Before Katrina, New Orleans was only about 3 percent Latino. Now, demographers say the city's Latino population could swell to four or five times that amount.

That comes as a bolt of bad news for black leaders nostalgic for a city and a culture that for all practical purposes no longer exists. Ironically, a lot of what's being said by these folks resembles what white nativists say in the immigration debate.

Nagin told reporters that his new worry is how he is going to ``ensure that New Orleans is not overrun by Mexican workers.''

The thing is, many of the city's former residents (especially many of its black residents) say that they have no desire to go back.

That's because living conditions in New Orleans are still farfrom ideal. One reason: the trash. State officials say that 22 million tons ofgarbage are littering the streets, including rotten food. The city has taken on what residents say is the appearance and smell of a landfill.

In a new USA Today/CNN/Gallup Poll of evacuees contacted with the help of the Red Cross, half said they haven't returned home and 39 percent said they had no plans to do so. According to the poll, blacks are twice as likely as whites to feel that way. Among the least likely to return -- young people under 30, the very group that might normally do a lot of the physical labor jobs now being done by immigrants.

With the loss of an estimated 50,000 households, Nagin has complained that New Orleans might never regain its former size. And he's probably right.

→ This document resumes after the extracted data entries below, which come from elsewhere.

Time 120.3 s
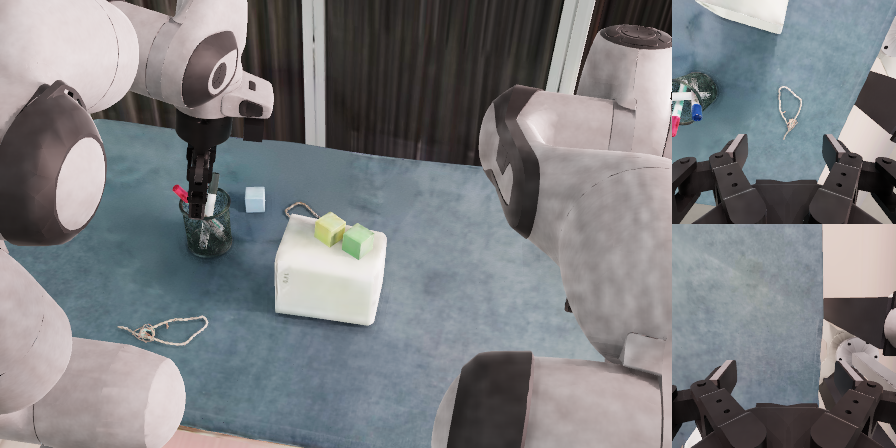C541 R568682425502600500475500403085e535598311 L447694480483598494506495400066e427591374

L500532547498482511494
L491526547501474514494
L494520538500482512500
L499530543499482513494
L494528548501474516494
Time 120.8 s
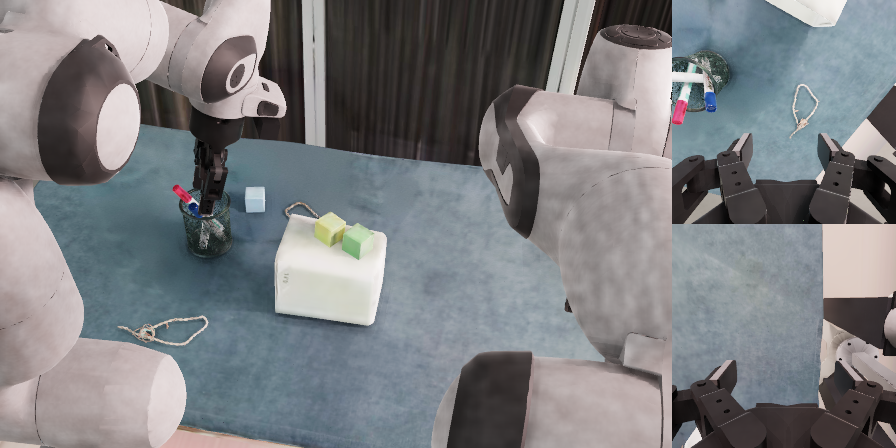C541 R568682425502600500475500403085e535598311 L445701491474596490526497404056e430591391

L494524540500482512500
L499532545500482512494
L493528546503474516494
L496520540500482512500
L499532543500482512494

So why is he looking a gift horse in the mouth? Here Nagin is having trouble getting people to move to New Orleans, and there's one group that's already doing it. They're ready to work hard, pay taxes, and build a newNew Orleans -- or, if you prefer, a Nuevo Orleans. What's wrong with that? Not a thing. What's wrong is the way that some folks are reacting to the change.

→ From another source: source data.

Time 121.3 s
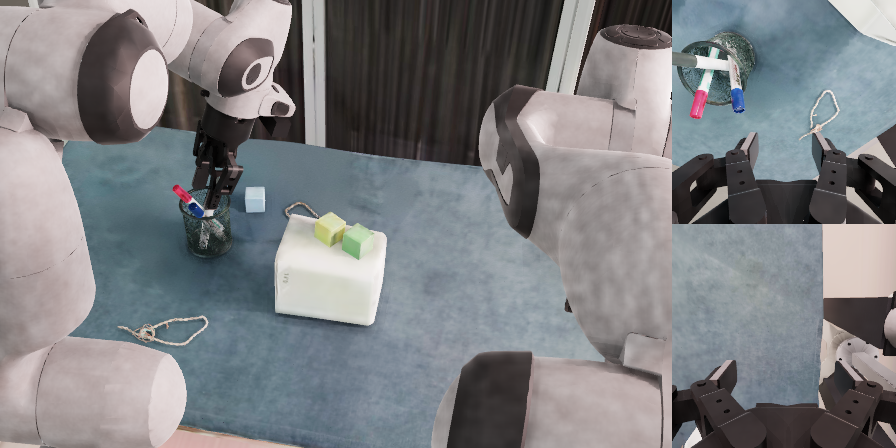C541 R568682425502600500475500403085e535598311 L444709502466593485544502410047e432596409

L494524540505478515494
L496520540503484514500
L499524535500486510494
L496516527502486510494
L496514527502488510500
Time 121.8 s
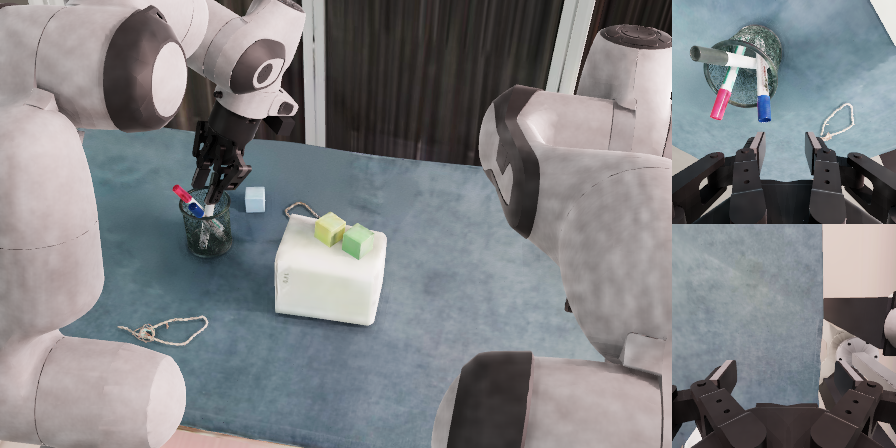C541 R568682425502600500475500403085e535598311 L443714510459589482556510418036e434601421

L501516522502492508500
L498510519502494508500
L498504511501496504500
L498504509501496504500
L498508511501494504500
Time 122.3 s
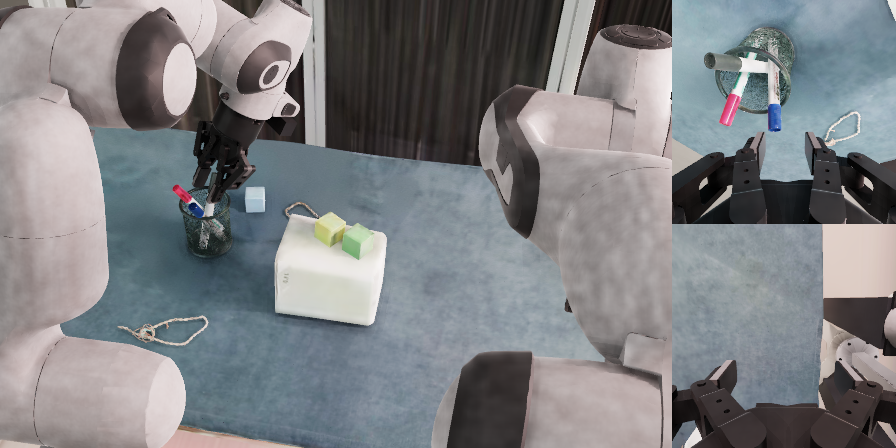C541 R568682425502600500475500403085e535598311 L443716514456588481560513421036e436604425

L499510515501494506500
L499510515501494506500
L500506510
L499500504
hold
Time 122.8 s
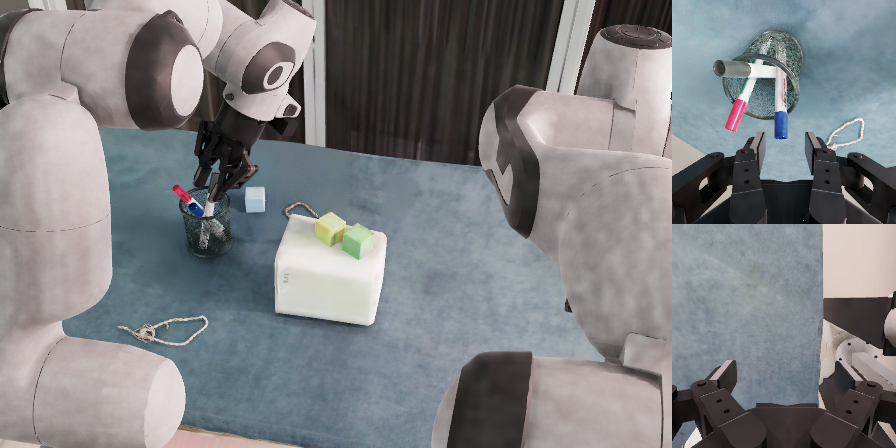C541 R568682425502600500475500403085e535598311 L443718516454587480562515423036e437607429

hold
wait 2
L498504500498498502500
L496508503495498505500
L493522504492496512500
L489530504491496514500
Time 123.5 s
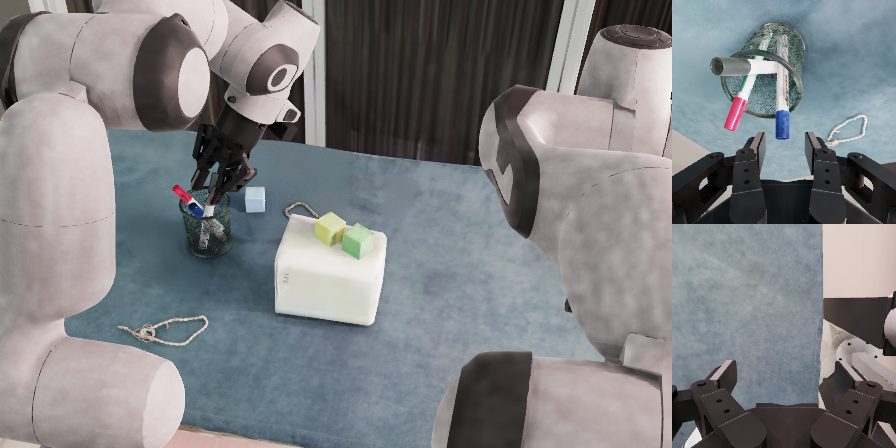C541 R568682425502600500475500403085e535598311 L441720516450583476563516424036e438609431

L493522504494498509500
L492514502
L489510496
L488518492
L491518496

Folks such as such as Jackson, who has also complained that too many of the government contracts to rebuild the city are going to firms outside Louisiana. Jackson has gone so far as to propose chartering buses to bring black evacuees back to the New Orleans so they could claim jobs that Jackson insists are rightfully theirs.

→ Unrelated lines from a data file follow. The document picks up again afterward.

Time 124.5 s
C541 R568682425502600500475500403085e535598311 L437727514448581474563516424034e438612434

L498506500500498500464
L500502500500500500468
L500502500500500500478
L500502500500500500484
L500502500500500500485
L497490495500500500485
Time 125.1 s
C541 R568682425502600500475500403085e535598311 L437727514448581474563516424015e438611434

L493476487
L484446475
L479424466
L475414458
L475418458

Again with the buses. After Katrina hit, the professional grievance-broker chartered buses to rescue college students in New Orleans who were stranded in dormitories. The first buslift was a humanitarian gesture, but this latest attempt to repopulate the city with black people so it doesn't get taken over by brown people seems motivated by nothing more than racial politics.

Here's what this is really about. First, black leaders are fighting to remain relevant in New Orleans, and they know that they have a better chance of that happening if they can keep the city mostly black. And second, there's a struggle of competing values.

City officials say that one thing that keeps former residents from wanting to give New Orleans another chance is the lack of subsidized housing.

Guess what? Latino immigrants have to contend with the same shortage. The difference is that the immigrants are not sitting around and waiting for government to come to the rescue. They're probably living two or three families to a house, and saving money to buy a home of their own.

That's how it used to be in this country before the advent of the welfare state. And, if immigrants win this tug of war, that's the way it'll be again.

Let's understand the stakes. This is a struggle between those who want to be seen as delivering salvation and those who believe that everyone is responsible for saving themselves.

Funny. Given the government's slow response to Katrina, I thought that argument was settled.

© 2005, The San Diego Union-Tribune

Ruben Navarrette Jr.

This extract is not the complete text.